Speaking in social media lingo, palak besan chilla recipe is currently a trending topic at home. My husband, Kalpesh, has recently discovered the joy of eating healthy and one of his current favorites is besan cheela or pudla. Now besan chilla is one versatile dish that can be made by adding vegetable of your choice and Kalpesh puts literally any vegetable in it. He even makes it by adding mushrooms and broccoli, imagine!! :) When my MIL is staying with us she makes it using spinach, coriander, and onion. Devansh and I like this version of the besan chilla.
Chickpea or gram flour (besan) is a good source of magnesium and potassium, spinach is a good source of Vitamin C and iron. And spinach and coriander are both rich in Vitamin A. So this besan chilla made using spinach and coriander is nutrition packed, and can be made with minimal preparation time and cooking time. It tastes really nice with homemade curd or green chutney. Hope you all like this palak besan chilla recipe by my mother-in-law.

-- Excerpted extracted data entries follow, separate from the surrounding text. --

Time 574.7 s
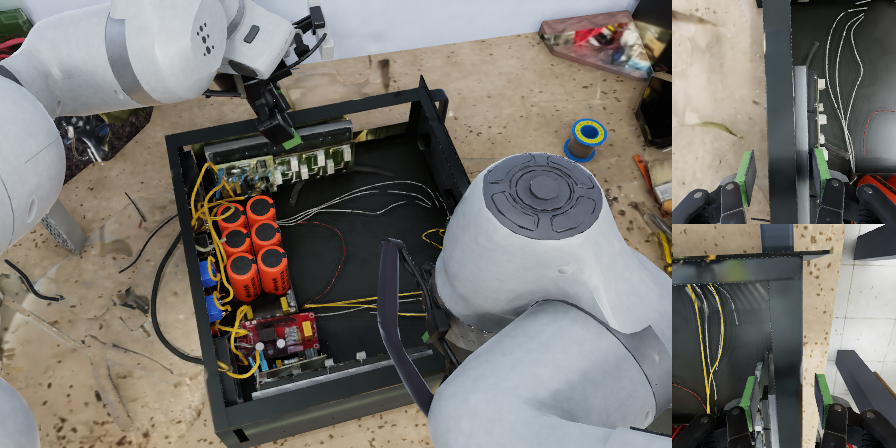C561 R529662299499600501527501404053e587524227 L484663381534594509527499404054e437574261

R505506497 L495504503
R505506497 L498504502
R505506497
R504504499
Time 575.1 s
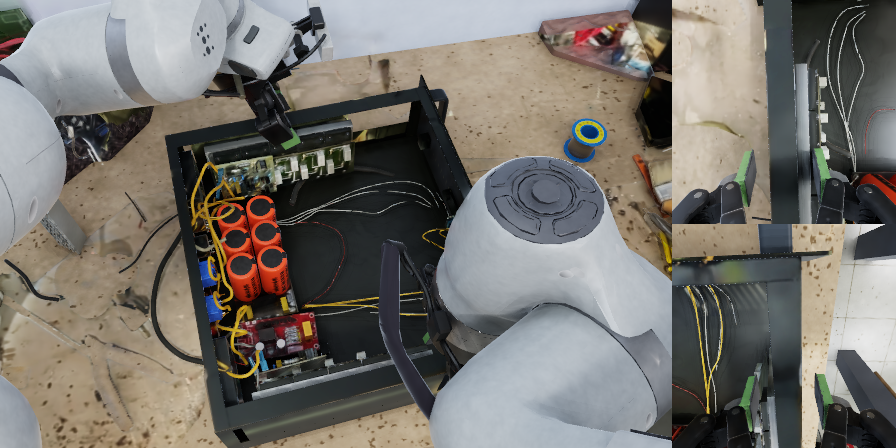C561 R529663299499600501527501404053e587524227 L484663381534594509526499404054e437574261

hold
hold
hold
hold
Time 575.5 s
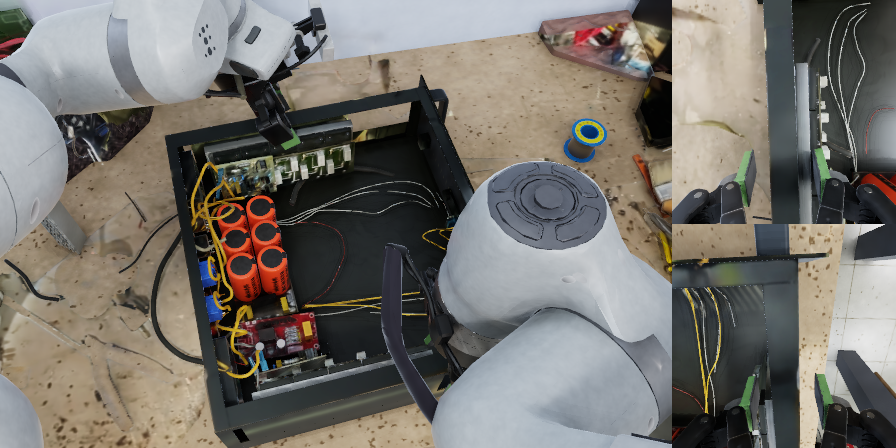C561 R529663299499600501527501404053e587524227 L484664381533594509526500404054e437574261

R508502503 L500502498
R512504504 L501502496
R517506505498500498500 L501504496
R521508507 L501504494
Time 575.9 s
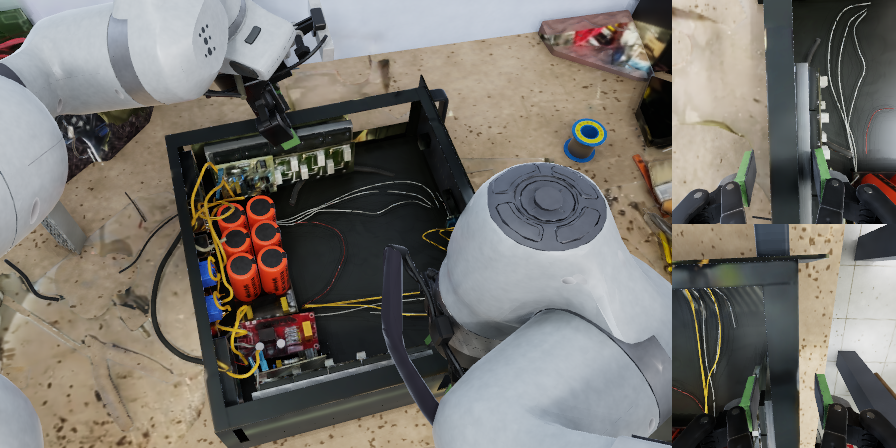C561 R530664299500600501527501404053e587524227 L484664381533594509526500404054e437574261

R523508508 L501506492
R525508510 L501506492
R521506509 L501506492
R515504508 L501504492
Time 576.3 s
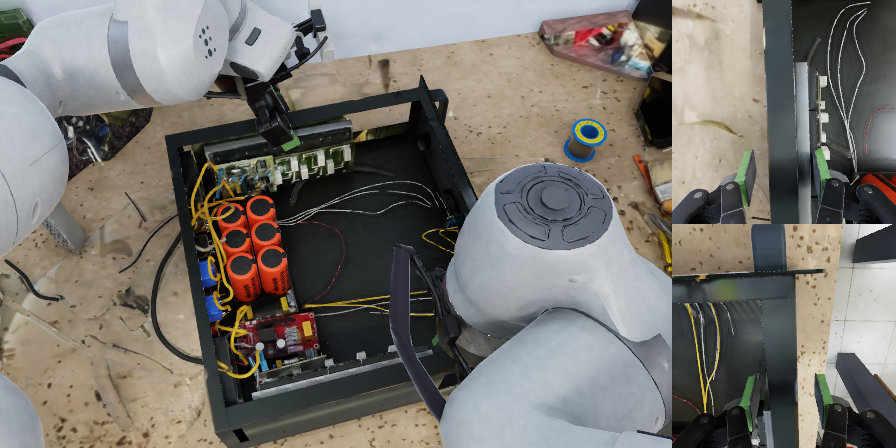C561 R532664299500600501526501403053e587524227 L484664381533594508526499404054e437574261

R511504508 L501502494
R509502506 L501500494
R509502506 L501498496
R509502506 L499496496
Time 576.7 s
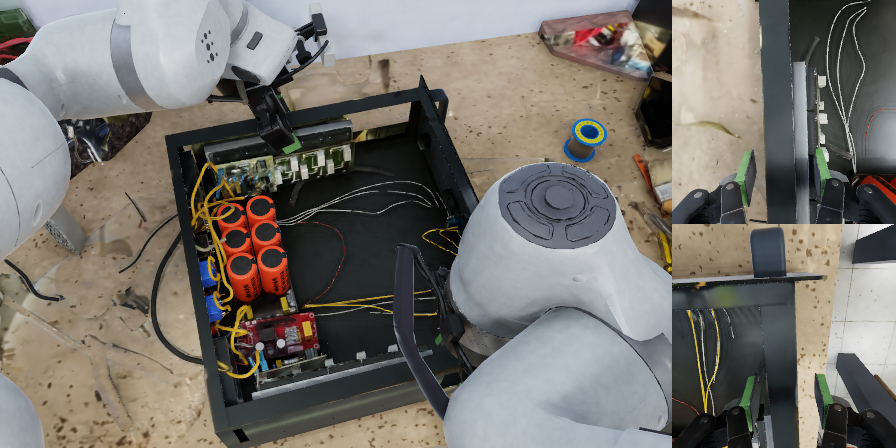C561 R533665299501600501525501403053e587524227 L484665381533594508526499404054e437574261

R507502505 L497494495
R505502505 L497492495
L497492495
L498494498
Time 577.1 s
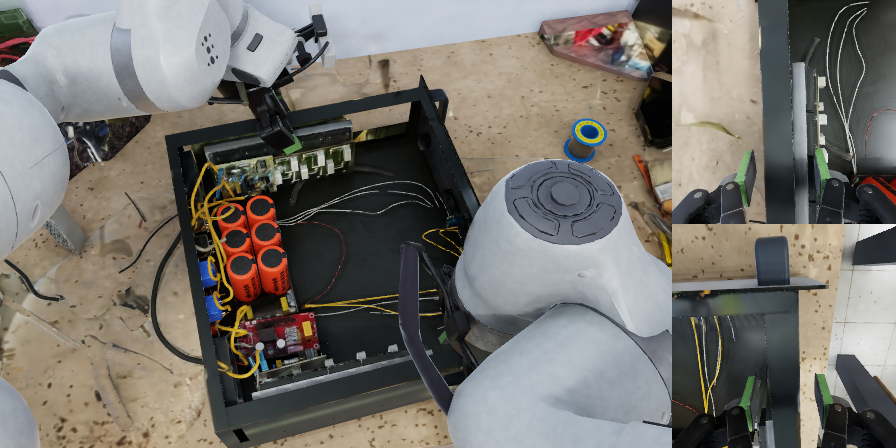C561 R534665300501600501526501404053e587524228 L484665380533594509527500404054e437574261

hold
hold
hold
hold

For this particular recipe, we have used the palak i.e. the spinach from our terrace garden. Spinach is very easy to grow and the taste of it when it’s so fresh is really great. If you want to grow spinach at your home, here are some things you may need.
Steps for Making Palak Besan Chilla
Palak Besan Chilla Recipe
- 1 cup gram/chickpea flour besan
- 1 cup chopped spinach
- 1 inch piece of bottle gourd chopped
- 1 green chilli
- 1/4 cup finely chopped onion
- 2-3 tbsp finely chopped coriander
- salt to taste
- 1-2 tbsp oil
- Grind chopped spinach, ginger, and green chili to make a paste. (You may need to add little water.)
- Add about half cup water to besan and mix it properly with a spoon to ensure no lumps remain the batter.
- Add chopped coriander, onion, and spinach paste to the batter.
- Add salt to the batter and mix well.
- Heat a tava (skillet) and add about 1 tsp oil, spread it properly to ensure the entire tava is coated with oil. (We use an iron tava to make these chillas.)
- Pour a ladleful of batter in the center of the tava and spread it evenly to form a circular chilla.
- I would recommend using a metal tava/skillet as the texture of these chilla turns out nice and crispy when compared to chilla made on a non-stick tava.
- Grease the tava properly to ensure the chilla don’t stick to it. Grease it with oil after it becomes hot.